This series explores the ideas of three mystical thinkers, and looks at how their philosophies can be applicable to theatrical work.
Farid ud-Din Attar (d. 1221 CE), born in Nishapur, Iran, was one of the most important Sufi poets. The son of a prosperous chemist, he was a pharmacist who personally attended to a very large number of customers. Like many Sufi thinkers, Attar eventually abandoned his day job and traveled widely on a spiritual pilgrimage, throughout the Arab world, South Asia, and along the Silk Road, as far away as Turkestan. During these travels, he met with Sufi leaders and studied their ideas. He then returned to his hometown to continue studying, writing, and promote Sufi thought.
Attar penned one of the most important and beautiful Sufi poems, his allegorical journey Conference of the Birds. In this piece, the birds of the world gather to attempt a voyage to see the “simorgh,” a mythical bird representing God. However, the vast majority of them—each individually representing a human fault that prevents people from realizing God-consciousness—die along the way, in one of the valleys. The trip to the end of time passes through seven horrifying vales:
- The Valley of Quest
- The Valley of Love
- The Valley of Understanding
- The Valley of Independence and Detachment
- The Valley of Unity
- The Valley of Astonishment and Bewilderment
- The Valley of Deprivation and Death
According to Attar and the Sufis, spiritual attainment extinguishes the human ego, the sense of “I am.” Sufis assure that the individual self is but an illusion, and all truth resides in the universal “naught,” or nothingness at the heart of being. Realization of unity takes place through losing the individual sense of self in the divine ocean of naught, “seas that have no shores.” As Attar notes in his Conference of the Birds:
If you kill the self, the darkest night
will be illuminated with your light.
If you would flee from evil and its pain
swear never to repeat this “I” again!
This idea of killing the “self” provides a powerful and counterintuitive inspiration for a theatrical production. For theatre does not exist without conflict, but conflict is invariably imagined as taking place between two people—two “I’s” adrift (as Attar would assure) in the ignorance of self, fighting against each other to attain some kind of un-shareable goal or supremacy over the other.

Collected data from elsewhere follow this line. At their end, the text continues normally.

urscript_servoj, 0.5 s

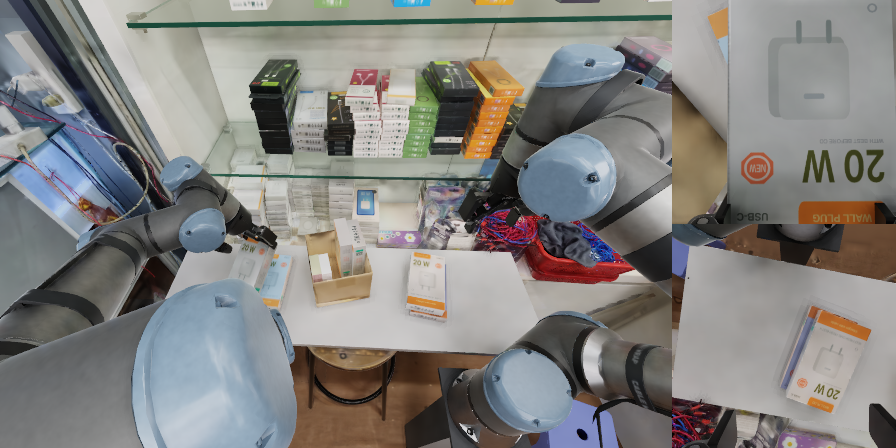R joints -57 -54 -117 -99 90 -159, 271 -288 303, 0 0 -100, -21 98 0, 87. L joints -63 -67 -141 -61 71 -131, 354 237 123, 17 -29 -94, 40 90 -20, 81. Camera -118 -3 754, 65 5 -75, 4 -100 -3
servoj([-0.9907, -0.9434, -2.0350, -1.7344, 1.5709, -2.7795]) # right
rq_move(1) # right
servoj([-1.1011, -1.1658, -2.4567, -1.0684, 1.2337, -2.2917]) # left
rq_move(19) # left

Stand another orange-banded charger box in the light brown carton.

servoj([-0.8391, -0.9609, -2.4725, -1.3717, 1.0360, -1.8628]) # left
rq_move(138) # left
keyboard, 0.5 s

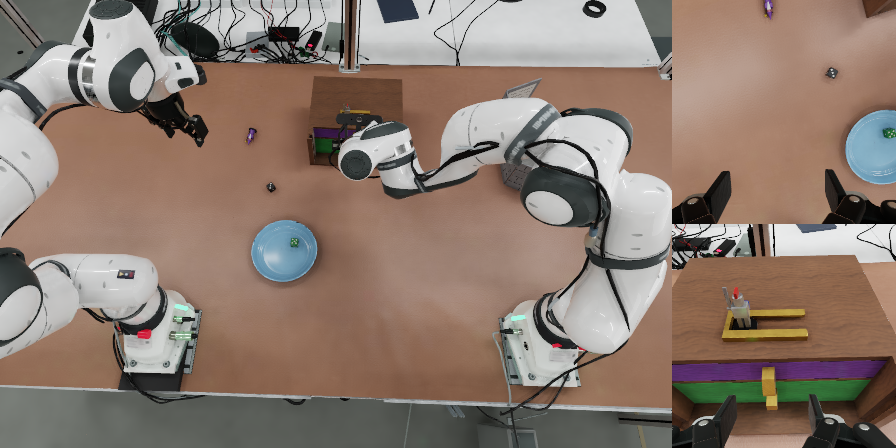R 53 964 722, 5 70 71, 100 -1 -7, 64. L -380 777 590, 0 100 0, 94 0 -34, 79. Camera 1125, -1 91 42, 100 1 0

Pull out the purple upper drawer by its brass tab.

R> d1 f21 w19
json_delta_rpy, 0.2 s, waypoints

Applying this central mystical ideal of effacing the individual ego to theatre shifts all conflict into the head of the main character, as they wrestle with the “self’s squint-eyed” gaze: “part dog, part parasite, part infidel.”

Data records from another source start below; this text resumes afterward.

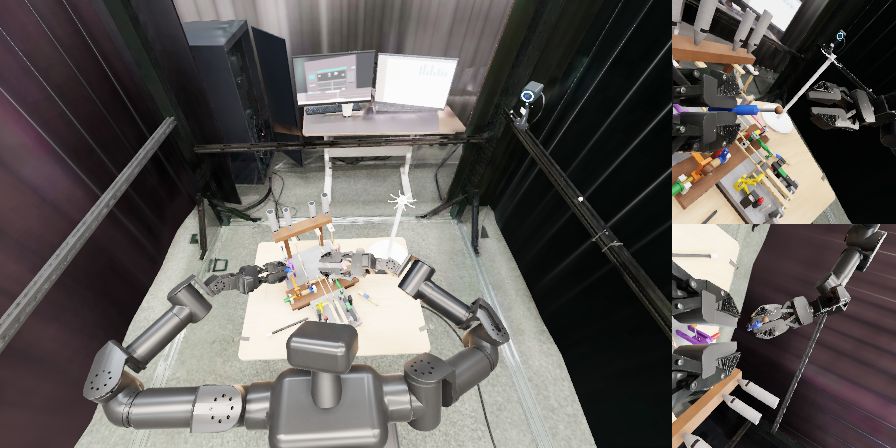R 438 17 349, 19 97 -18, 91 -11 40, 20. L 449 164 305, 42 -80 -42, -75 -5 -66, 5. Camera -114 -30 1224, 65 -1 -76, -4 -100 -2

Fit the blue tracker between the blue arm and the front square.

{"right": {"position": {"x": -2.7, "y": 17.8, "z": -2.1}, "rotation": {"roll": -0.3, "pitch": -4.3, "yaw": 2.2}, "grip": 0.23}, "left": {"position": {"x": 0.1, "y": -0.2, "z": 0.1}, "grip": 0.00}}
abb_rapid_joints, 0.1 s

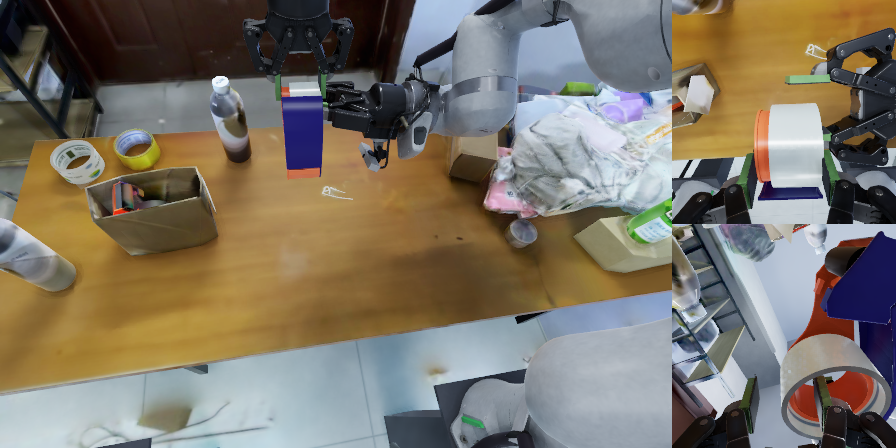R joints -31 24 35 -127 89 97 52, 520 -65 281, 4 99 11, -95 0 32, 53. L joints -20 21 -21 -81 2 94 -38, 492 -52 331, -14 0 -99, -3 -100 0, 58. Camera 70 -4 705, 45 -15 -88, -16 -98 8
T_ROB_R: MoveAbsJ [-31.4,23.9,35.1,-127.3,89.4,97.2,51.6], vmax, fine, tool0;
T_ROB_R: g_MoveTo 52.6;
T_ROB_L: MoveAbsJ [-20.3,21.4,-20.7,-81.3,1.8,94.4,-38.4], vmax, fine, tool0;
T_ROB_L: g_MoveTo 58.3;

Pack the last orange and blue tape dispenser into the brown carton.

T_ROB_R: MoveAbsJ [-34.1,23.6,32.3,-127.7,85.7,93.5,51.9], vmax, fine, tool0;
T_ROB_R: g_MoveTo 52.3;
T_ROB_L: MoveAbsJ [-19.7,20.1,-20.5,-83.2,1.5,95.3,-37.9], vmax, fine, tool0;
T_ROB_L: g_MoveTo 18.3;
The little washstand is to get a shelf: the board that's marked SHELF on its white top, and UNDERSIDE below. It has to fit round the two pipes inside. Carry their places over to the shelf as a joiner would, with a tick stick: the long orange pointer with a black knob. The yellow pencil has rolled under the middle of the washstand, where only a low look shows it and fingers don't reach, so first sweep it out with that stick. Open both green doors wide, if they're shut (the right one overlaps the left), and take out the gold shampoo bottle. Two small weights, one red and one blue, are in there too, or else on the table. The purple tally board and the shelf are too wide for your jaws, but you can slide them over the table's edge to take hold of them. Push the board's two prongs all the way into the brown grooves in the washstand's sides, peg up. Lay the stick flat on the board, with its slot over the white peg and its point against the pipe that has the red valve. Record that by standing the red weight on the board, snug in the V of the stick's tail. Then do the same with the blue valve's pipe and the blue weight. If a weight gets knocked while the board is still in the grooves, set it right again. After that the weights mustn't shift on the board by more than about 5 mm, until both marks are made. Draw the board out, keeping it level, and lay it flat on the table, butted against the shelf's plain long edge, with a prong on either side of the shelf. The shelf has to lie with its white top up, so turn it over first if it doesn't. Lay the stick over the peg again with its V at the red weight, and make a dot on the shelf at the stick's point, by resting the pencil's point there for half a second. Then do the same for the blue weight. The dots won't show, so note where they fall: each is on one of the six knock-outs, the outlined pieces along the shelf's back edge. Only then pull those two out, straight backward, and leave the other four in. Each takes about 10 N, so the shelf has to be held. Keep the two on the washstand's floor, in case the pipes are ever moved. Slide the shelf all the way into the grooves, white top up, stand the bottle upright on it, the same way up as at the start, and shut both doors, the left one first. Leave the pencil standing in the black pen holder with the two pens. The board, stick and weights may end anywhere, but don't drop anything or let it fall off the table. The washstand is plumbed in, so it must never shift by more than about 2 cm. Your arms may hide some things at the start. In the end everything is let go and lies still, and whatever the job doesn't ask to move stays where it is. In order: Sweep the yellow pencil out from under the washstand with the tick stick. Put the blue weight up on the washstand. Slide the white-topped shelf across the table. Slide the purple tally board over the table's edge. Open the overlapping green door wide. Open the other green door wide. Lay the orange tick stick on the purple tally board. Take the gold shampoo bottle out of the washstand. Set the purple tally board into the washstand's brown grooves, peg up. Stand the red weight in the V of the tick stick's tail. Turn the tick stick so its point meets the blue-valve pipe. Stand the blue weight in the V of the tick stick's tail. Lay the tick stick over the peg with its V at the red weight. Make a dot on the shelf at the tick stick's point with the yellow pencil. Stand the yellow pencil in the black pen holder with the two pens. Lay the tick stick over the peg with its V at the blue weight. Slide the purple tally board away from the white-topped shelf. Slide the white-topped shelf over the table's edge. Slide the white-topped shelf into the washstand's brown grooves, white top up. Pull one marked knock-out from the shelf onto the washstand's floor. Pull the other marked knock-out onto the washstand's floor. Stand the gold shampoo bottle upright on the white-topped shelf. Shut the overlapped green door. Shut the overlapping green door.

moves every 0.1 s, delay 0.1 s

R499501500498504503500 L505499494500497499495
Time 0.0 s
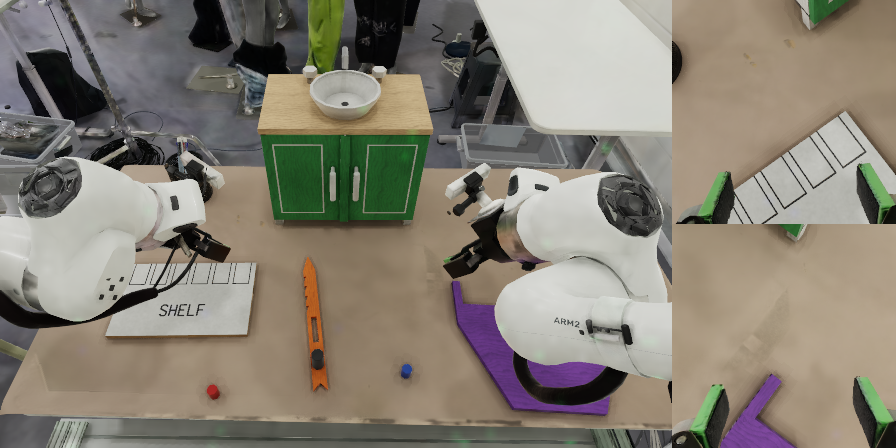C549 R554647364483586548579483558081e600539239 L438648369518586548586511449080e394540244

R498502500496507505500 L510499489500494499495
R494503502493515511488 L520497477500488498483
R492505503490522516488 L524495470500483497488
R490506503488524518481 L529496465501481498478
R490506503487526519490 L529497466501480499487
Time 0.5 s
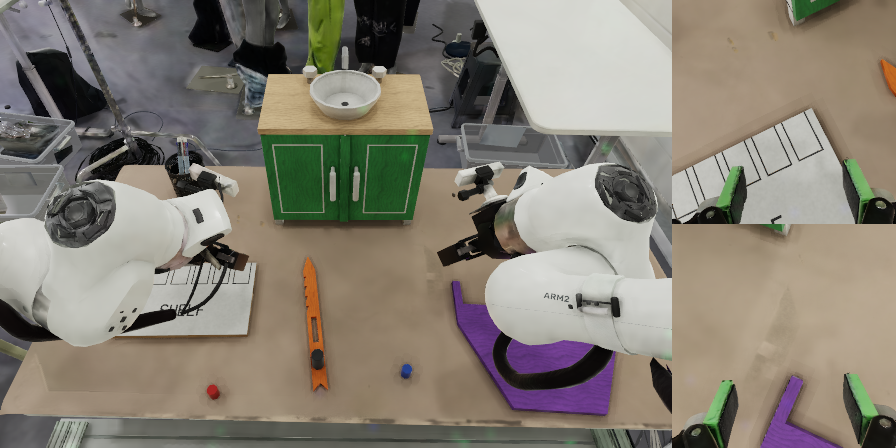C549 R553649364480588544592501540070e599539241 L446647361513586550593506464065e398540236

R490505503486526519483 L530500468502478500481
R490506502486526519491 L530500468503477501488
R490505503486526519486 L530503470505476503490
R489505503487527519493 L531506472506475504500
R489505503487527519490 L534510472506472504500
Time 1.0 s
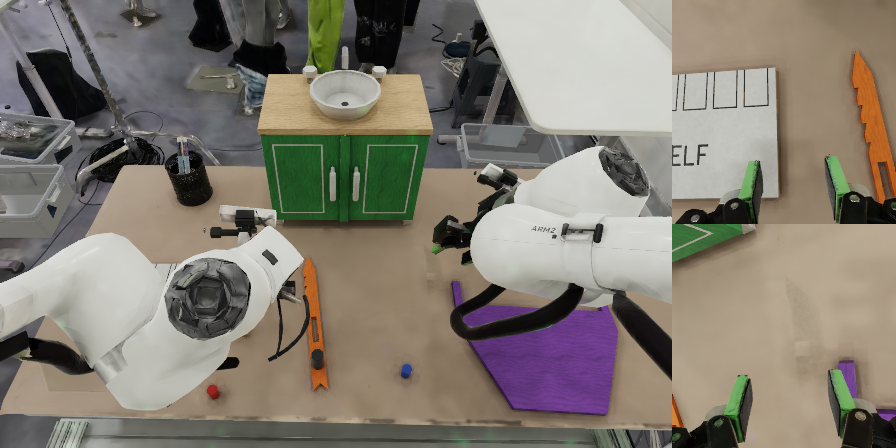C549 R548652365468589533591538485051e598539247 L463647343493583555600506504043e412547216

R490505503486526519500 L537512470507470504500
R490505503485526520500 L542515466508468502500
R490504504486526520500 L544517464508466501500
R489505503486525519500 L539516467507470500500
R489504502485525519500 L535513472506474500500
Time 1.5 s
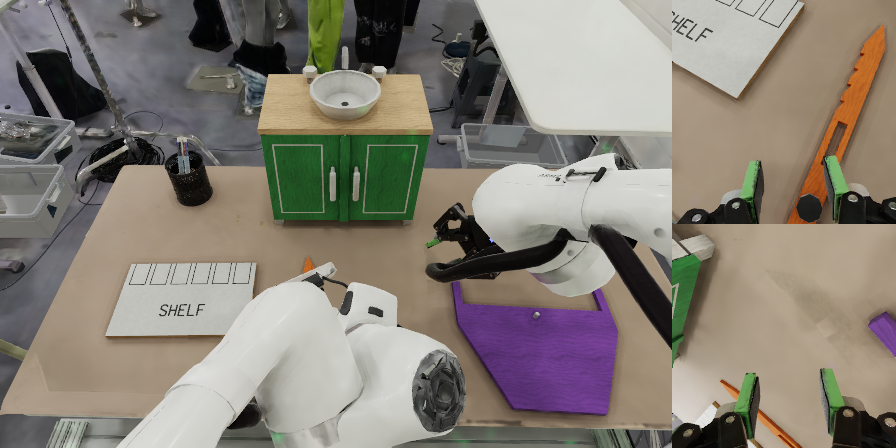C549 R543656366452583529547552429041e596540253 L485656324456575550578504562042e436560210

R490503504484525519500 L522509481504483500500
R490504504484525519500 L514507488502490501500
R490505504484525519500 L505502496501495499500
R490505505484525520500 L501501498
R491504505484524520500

This influences a production in profound ways.
First and most importantly, it changes the presentation of all but the main character. With the conflict moved to within the protagonist’s head, the rest of the personages in the piece become twisted representations of the internal struggle of the hero. In a sense, this is a far more realistic presentation of “reality” than the current theatrical aesthetic, in which each character is presented from an “objective,” omniscient point of view. In point of fact, each of us lives within a narcissistic bubble, experiencing and judging the world from our personal standpoint.
Attar’s point of view can influence language, set design, action, blocking—all aspects of the production, which become expressions of the protagonist’s struggle. For instance, each character might linguistically mimic the central character, speaking with a similar lilt, vocabulary, or nervous tic, blurring the line between interior and exterior experience.
Language might also be used in an opposite manner, with the interior character having a particular accent or vocabulary choice and all of the other characters sharing a different trait, thereby highlighting the struggle within the hero’s head. This difference in language—with the main character offset against the others—would throw the protagonist into relief against a backdrop of verbal similarity.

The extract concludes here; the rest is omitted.